Unread postby sch_peakoiler » Mon 09 Oct 2006, 14:52:58

pstarr,

it is a very interesting question about the EROI of Uranium mining. Stormsmith report (this is a "codename" for that Van Whatever - sorry cannot memorize the spelling of the name - report) - says that Ores of certain grade have EROI less than 1. Certain grade in this case means under 0.05%, which is about the lowest mark of the grade we mine today. So in Stormsmith's opinion - what we have now explored - are the last tons of uranium we can mine EROI positive.

I am very interested in this subject, because this is the area where opinions of proponents differ from the opinions of the opponents in tens(sic!!!!!) orders of magnitude (sic!!!!!!). Compared to this, other discussions have a 100% consent and agreement!!!!
Opponents say - 40 years supply, current consumption.
Proponents say - billions of years of supply, current consumption.

This means, something is fishy:)

I analyzed Stormsmith's report myself, apart from reading the official rebuttals, and their answer, AND the rebuttal of the answer.

I came to a conclusion that the whole report is built on a specific yield to ore grade function, which was extrapolated from theory. There were no practical data at the moment of writing the report for low quality ores. So Stormsmith report forecasts the yield to behave in a specific way, and thus gets its results.
Should the yield to grade function be proven wrong, the whole report will be proven wrong, disregarding the energy input they estimate for mining and milling.

Their formula looks roughly like this. E is energy consumption

E = Emine/yield(grade) + Emill + Eenrich;

It simple maths than shows us that the last two components are constant and do not play a substantial role. Yield (grade) is, on the other hand, important.

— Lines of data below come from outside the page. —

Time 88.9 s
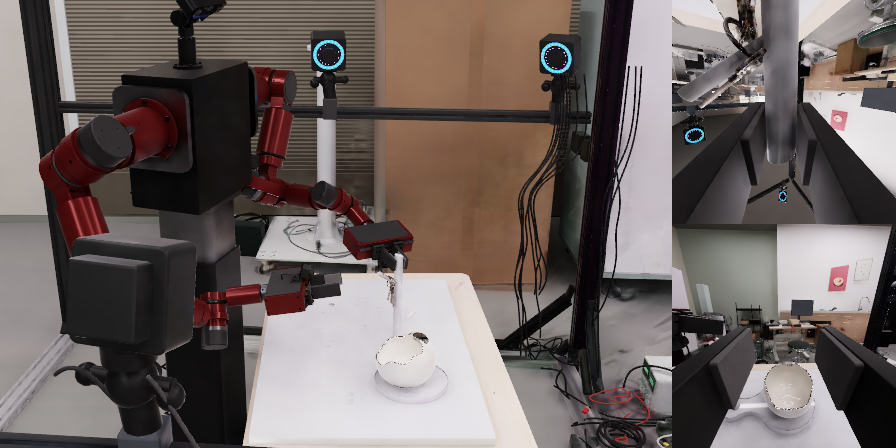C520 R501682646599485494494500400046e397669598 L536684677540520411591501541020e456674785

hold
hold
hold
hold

Practical data, obtained after the report was published, showed that this estimated yield (grade) function made a wrong prediction for a Namibia Rossing mine. So far it was the only example, as not so many mines have been explored with a rather low ore quality.

So far, Stormsmith was only wrong. As we see more mines coming online we will see of course more evidence for either part, so just we wait:):)

pstarr,
What is your opinion about the possible EROI of uranium?